“That doesn’t matter.”

“What does?” I asked, after a little while.

“Just that we’re on it, dude,” he said.

Before I left, a woman had her throat slit and was thrown from a moving car in Venice; a series of fires raged out of control in Chatsworth, the work of an arsonist; a man in Encino killed his wife and two children. Four teenagers, none of whom I knew, died in a car accident on Pacific Coast Highway. Muriel was readmitted to Cedars-Sinai. A guy, nicknamed Conan, killed himself at a fraternity party at U.C.L.A. And I met Alana accidentally in The Beverly Center.

“I haven’t seen you around,” I told her.

“Yeah, well, I haven’t been around too much.”

“I met someone who knows you.”

“Who?”

“Evan Dickson. Do you know him?”

“I’m going-out with him.”

“Yeah, I know. That’s what he told me.”

“But he’s f**king this guy named Derf, who goes to Buckley.”

“Oh.”

“Yeah, oh,” she said.

“So what?”

“It’s just so typical.”

“Yes,” I told her. “It is.”

“Did you have a good time while you were here?”

“No.”

“That’s too bad.”

And I see Finn at the Hughes Market on Doheny on Tuesday afternoon. It’s hot and I’ve been lying out by the pool all day. I get in my car and take my sisters to the market. They haven’t gone to school today and they’re wearing shorts and T-shirts and sunglasses and I’m wearing an old Polo bathing suit and a T-shirt. Finn is with Jared and he notices me in the frozen foods section. He’s wearing sandals and a Hard Rock Cafe T-shirt and he glances at me once and then looks down and then looks back up. I turn away quickly and walk to the vegetables. He follows me. I pick up a six-pack of iced tea and then a carton of cigarettes. I look back at him and our eyes meet and he grins and I turn away. He follows me to the checkstand.

“Hey, Clay.” He winks.

“Hi,” I say, smiling, walking away.

“Catch ya later,” he says, cocking his fingers as if they were a gun.

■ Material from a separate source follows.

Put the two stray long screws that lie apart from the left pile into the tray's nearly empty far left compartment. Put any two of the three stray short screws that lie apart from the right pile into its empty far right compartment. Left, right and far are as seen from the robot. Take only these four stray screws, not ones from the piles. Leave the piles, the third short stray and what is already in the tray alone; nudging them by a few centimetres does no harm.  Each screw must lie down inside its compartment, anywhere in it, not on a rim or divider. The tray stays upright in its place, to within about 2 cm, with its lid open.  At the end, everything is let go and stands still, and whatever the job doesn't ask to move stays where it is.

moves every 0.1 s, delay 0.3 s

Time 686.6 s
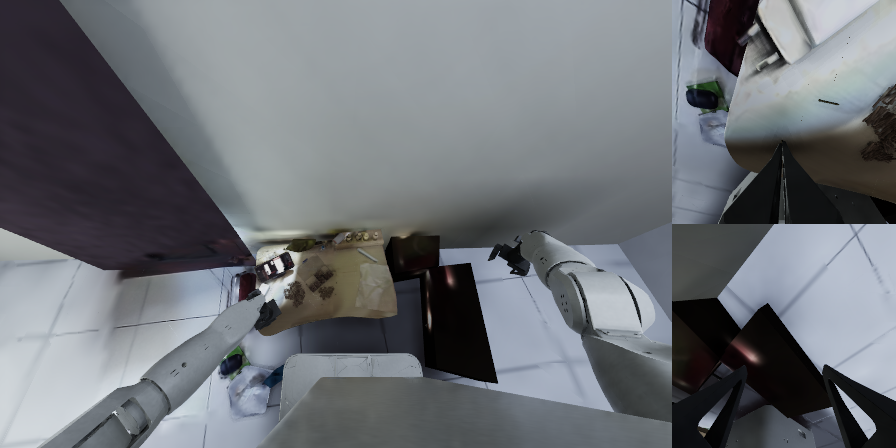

The last week. I’m in Parachute with Trent. Trent tries on clothes. I lean against a wall, reading an old issue of Interview. Some pretty blond-haired boy, I think it’s Evan, is trying on clothes. He doesn’t go into a booth to try them on. He tries them on in the middle of the store in front of a full-length mirror. He looks at himself as he stands there with only his jockey shorts and argyle socks on. The boy’s broken from his trance when his boyfriend, also blond and pretty, comes up behind him and squeezes his neck. Then he tries something else on. Trent tells me that he saw the boy with Julian parked in Julian’s black Porsche outside of Beverly Hills High, talking to a kid who looked about fourteen. Trent tells me that even though Julian was wearing sunglasses, he could still see the purple bruises around his eyes.

While reading the paper at twilight by the pool, I see a story about how a local man tried to bury himself alive in his backyard because it was “so hot, too hot.” I read the article a second time and then put the paper down and watch my sisters. They’re still wearing their bikinis and sunglasses and they lie beneath the darkening sky and play a game in which they pretend to be dead. They ask me to judge which one of them can look dead the longest; the one who wins gets to push the other one into the pool. I watch them and listen to the tape that’s playing on the Walkman I’m wearing. The Go-Go’s are singing “I wanna be worlds away/I know things will be okay when I get worlds away.” Whoever made the tape then let the record skip and I close my eyes and hear them start to sing “Vacation” and when I open my eyes, my sisters are floating face down in the pool, wondering who can look drowned the longest.

I go to the movies with Trent. The theater we go to in Westwood is almost empty except for a few scattered people, most of them sitting alone. I see an old friend from high school sitting with some pretty blond girl near the front, on the aisle, but I don’t say anything and I’m kind of relieved when the lights go down that Trent hasn’t recognized him. Later, in the video arcade, Trent plays a game called Burger Time in which there are all these video hot dogs and eggs that chase around a short, bearded chef and Trent wants to teach me how to play, but I don’t want to. I just keep staring at the maniacal, wiggling hot dogs and for some reason it’s just too much to take and I walk away, looking for something else to play. But all the games seem to deal with beetles and bees and moths and snakes and mosquitoes and frogs drowning and mad spiders eating large purple video flies and the music that goes along with the games makes me feel dizzy and gives me a headache and the images are hard to shake off, even after I leave the arcade.